« Le handicap vous dérange ? » D'ordinaire, Charly est une ville tranquille… Mais, depuis quelques semaines, cette petite bourgade d'Auvergne-Rhône-Alpes est le théâtre d'une querelle de voisinage. Le conflit oppose l'association Au pré de Justin, qui organise des activités physiques adaptées aux personnes en situation de handicap, à certains de ses voisins. Le centre, sur plusieurs hectares, propose de l'équithérapie, une ferme pédagogique et un potager et, partenaire de plus de 130 institutions médico-sociales, accueille 2 000 personnes, enfants et adultes, chaque année. Principal reproche qui lui est fait, selon l'association : le bruit, les voitures qui se garent devant la propriété de ces riverains et même l'odeur des 160 animaux qui vivent dans la ferme (alpagas, ânes, chèvres, lapins, poules, chevaux…). « L'odeur n'a jamais posé de difficulté », rétorque une riveraine visée par les accusations. Il y a quelques semaines, le conflit a pris un autre tournant lorsqu'un voisin a molesté une mère et son fils en situation de handicap. La goutte d'eau ? Cette dernière a décidé de porter plainte.
Dénonciations mensongères
La croissance rapide de cette structure avait déjà inquiété certains voisins, en 2016. Ces derniers, qui se disent, eux aussi, « en colère » déplorent « que la structure se développe toujours plus sans respect des règles d'urbanisme, sans stationnement et de manière commerciale avec, dernière en date, une guinguette. ». Xavier Dumas, créateur de l'association, avait pourtant accepté de fermer le dimanche et de ne plus faire aucune activité après 17 heures. « Mais l'engagement n'a pas été respecté et l'association continue d'être ouverte le dimanche. L'affluence est exponentielle les week-ends avec une offre toujours plus grande et un trafic énorme et non adapté. », poursuit la riveraine. La ferme pédagogique est en effet désormais ouverte à tout public et payante. Avec la présence de nouveaux arrivants, la mésentente aurait pris de l'ampleur. « Depuis plusieurs mois, ils s'acharnent : intimidation, harcèlement, multiplication d'actes diffamatoires, y compris à l'encontre de parents et bénévoles. », affirme l'association qui dit devoir faire face à des contrôles réguliers, parlant même de « dénonciation de travail dissimulé ». « C'est insupportable d'entendre cela, rétorque la riveraine. Seule une action en justice contre la mairie de Charly associée d'une plainte a été effectuée pour non-respect des règles d'urbanisme ». Le tribunal administratif a d'ailleurs donné raison aux voisins en octobre 2018 en demandant la poursuite de la mise en conformité.

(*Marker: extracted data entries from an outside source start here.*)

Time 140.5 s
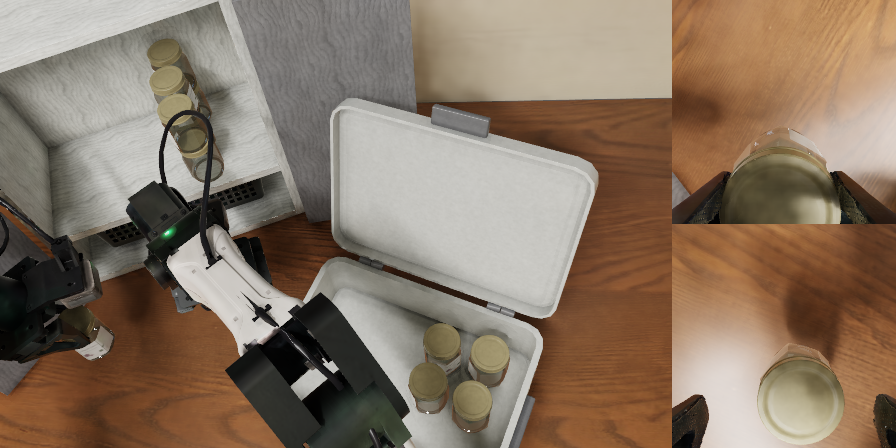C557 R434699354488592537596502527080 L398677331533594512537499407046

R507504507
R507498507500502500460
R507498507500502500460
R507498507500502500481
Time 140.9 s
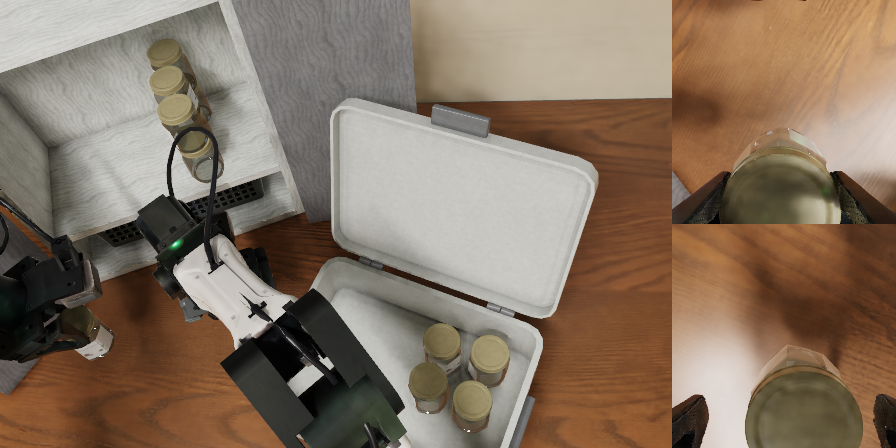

Mise en conformité du centre
Selon Sandrine Chaix, conseillère régionale, il y a « deux problèmes différents : cette mésentente sur l'organisation qui a pris trop d'ampleur et la mise en conformité du centre au niveau du PLU (Plan local d'urbanisme) ». Depuis 2015, le Pré de Justin demande « régulièrement » à la métropole de Lyon de « valider » les aménagements indispensables aux activités, notamment les installations sanitaires, y compris celles adaptées aux personnes en situation de handicap, les bureaux des éducateurs, les lieux de vie des enfants et un manège couvert. En ce qui concerne le PLU, « toutes les démarches administratives seront reprises de zéro, assure Sandrine Chaix. Il y a une volonté de la mairie, de l'association et de la métropole de se mettre en conformité le plus rapidement possible pour lever ce doute. »
Appel au dialogue
Une pétition a été mise en ligne par la maman invectivée : « Au Pré de Justin : stop au harcèlement ». Dans ce climat de tension, Sandrine Chaix appelle à l'apaisement et au dialogue et propose son aide en tant que médiatrice. Selon elle, il faut « régler les problèmes séparément ». « En ce qui concerne le stationnement, il pourrait y avoir une lettre d'information aux familles leur demandant de ne pas se garer devant les maisons adjacentes, propose-t-elle. Comme le centre n'est pas conçu pour recevoir un grand nombre de visiteurs, il n'y a pas forcément de places de stationnement dédiées ». Le problème sous-jacent invoqué par l'association ne serait donc pas « l'acceptation de la différence » ? Ce à quoi la riveraine, qui déplore un « discours de victimisation permanent », répond : « Ce n'est certainement pas l'activité de enfants porteurs de handicap qui a poussé la crispation mais l'inverse le changement de cap vers le tout public. » Xavier Dumas répond : « Quel changement de cap ? L'une de nos valeurs fortes, c'est l'intégration. Comment parler d'intégration si on faisait de notre ferme un asile à handicap ?".